雨洗过的霓虹把天台玻璃切成碎片。风从楼缝里挤进来,带着外卖袋和烧焦纸张的味道。苏霁把双手插进风衣口袋,指节咯噔地滑过一枚旧硬币。她不抬头,连呼吸也像被缝线拉长,轻到听不见。
脚步声到近处,干净。男人站在天台口,风把他的衣襟掀起几次,又放下。陆时把雨伞收好,像放一把刀。他说话不快不慢,音节规矩得像文件上的章程:“你来了。”
苏霁笑,笑得像没牙的老人:“你不是说不要来?”她的笑里有冷冻的玻璃,碎成条。
陆时把手伸进怀里,取出一个白色信封,动作很小心,像捧一只会叫的鸟。他把信封放在她脚边的矮墙上,没有碰她。声音平静:“这是你要的记忆,还是别人替你保存的版本。”
楼下,一个卖糖葫芦的杨伯抬着锅盖,朝天台看了一眼,喊得像扔骰子:“丫头,别玩火!”苏霁没有回应。她伸手,指尖先是颤了一瞬,然后稳了,像是在把一个习惯拿回家。
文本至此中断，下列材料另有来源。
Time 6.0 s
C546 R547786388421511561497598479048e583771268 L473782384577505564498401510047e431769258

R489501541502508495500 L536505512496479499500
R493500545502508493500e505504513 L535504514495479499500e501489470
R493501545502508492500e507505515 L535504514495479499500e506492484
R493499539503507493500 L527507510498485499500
她撕开信封。里面有一张即影即有照片,纸还湿,边缘卷起。照片里,她弯着腰,头发被风吹进脸颊,笑得干净而放肆。她的手搭在一个男人的胸口,胳膊上有暗红一片,像被丝线勒住。男人的目光并不飘,他看着相机,里面装进了整个天台,整个雨,和她的笑。
苏霁眨了眼。世界像被电断了一秒又连上。她记不得这张脸。记不得这笑。脑袋里有个空窗,窗户吱嘎作响,却看不到外面是晴是雨。她手下的照片突然重了。
陆时把信封边摁平,慢慢抽出香烟。点火,火苗映在他侧脸上像一把刻刀。“11月三号,夜里零点二十七分。那人叫韩文。午夜福利视频在他死前一个小时拍的。”他吸了口烟,把白色烟雾绑成一个圈后放开,“你在笑,是给他,还是给别的东西?”
苏霁的声音是纸条被撕开的声音,一半湿,一半锋利:“那人死了。”
陆时点头,像读一份判决书:“是的。他死了。你离他最近。”
风把照片从她指间吹起,想把它带走。她一把抓住,像抓住一根救命的绳。杨伯在楼下的喊声变得远了,像从别的城市来的回声。苏霁的手掌下突然感觉到凉涩,不是雨,是铁锈。
她翻看照片背面,笔迹熟悉得像牙印——她的字。四个字,斜得不安:别告诉她。她的心在胸里撞出一个空腔,像有人用拳头敲。苏霁站直,声音干得像旧唱片:“为什么是我的字?”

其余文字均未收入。